Each tag will be returned as a list of values across samples. The format argument controls the output structure.
- get_all_targets(format: str | DataFormat = DataFormat.DICT_NUMPY) Any
Returns all targets across all samples in the specified format.
- get_config(sample_path: str | Path | None = None) Dict[str, Any]
Get the serialzied configuration of this FeatureSet. Sample data is saved to a file and only the filepath is seriallized.
- Parameters:
sample_path (Optional[Union[str, Path]], optional) – A path to save the sample data to. If None, the save path is ‘./data/{self.label}_samples.pkl’. Defaults to None.
- Returns:
The config dict
- Return type:
Dict[str, Any]
- get_subset(name: str) FeatureSubset
Returns the specified subset of this FeatureSet. Use FeatureSet.available_subsets to view available subset names.
- Parameters:
name (str) – Subset name to return.
- Returns:
A named view of this FeatureSet.
- Return type:
- plot_sankey()
Plot a Sankey diagram showing how sample IDs flow across nested FeatureSubsets. Subset hierarchy is determined using dot-notation (e.g., ‘train.pretrain’). Samples with multiple subset memberships will show multiple paths.

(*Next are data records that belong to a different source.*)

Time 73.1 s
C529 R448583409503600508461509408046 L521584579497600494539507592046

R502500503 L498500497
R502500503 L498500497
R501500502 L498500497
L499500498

- pop_subset(name: str) FeatureSubset
Pops the specified subset (removed from FeatureSet and returned).
- Parameters:
name (str) – Subset name to pop
- Returns:
The removed subset.
- Return type:
- remove_subset(name: str) None
Deletes the specified subset from this FeatureSet.
- Parameters:
name (str) – Subset name to remove.s
- save_samples(path: str | Path)
Save the sample data to the specified path.
- split(splitter: BaseSplitter) List[FeatureSubset]
Split the current FeatureSet into multiple FeatureSubsets. The created splits are automatically added to `FeatureSet.subsets`, in addition to being returned.
- Parameters:
splitter (BaseSplitter) – The splitting method.
- Returns:
The created subsets.
- Return type:
List[FeatureSubset]
- split_by_condition(**conditions: Dict[str, Dict[str, Any]]) List[FeatureSubset]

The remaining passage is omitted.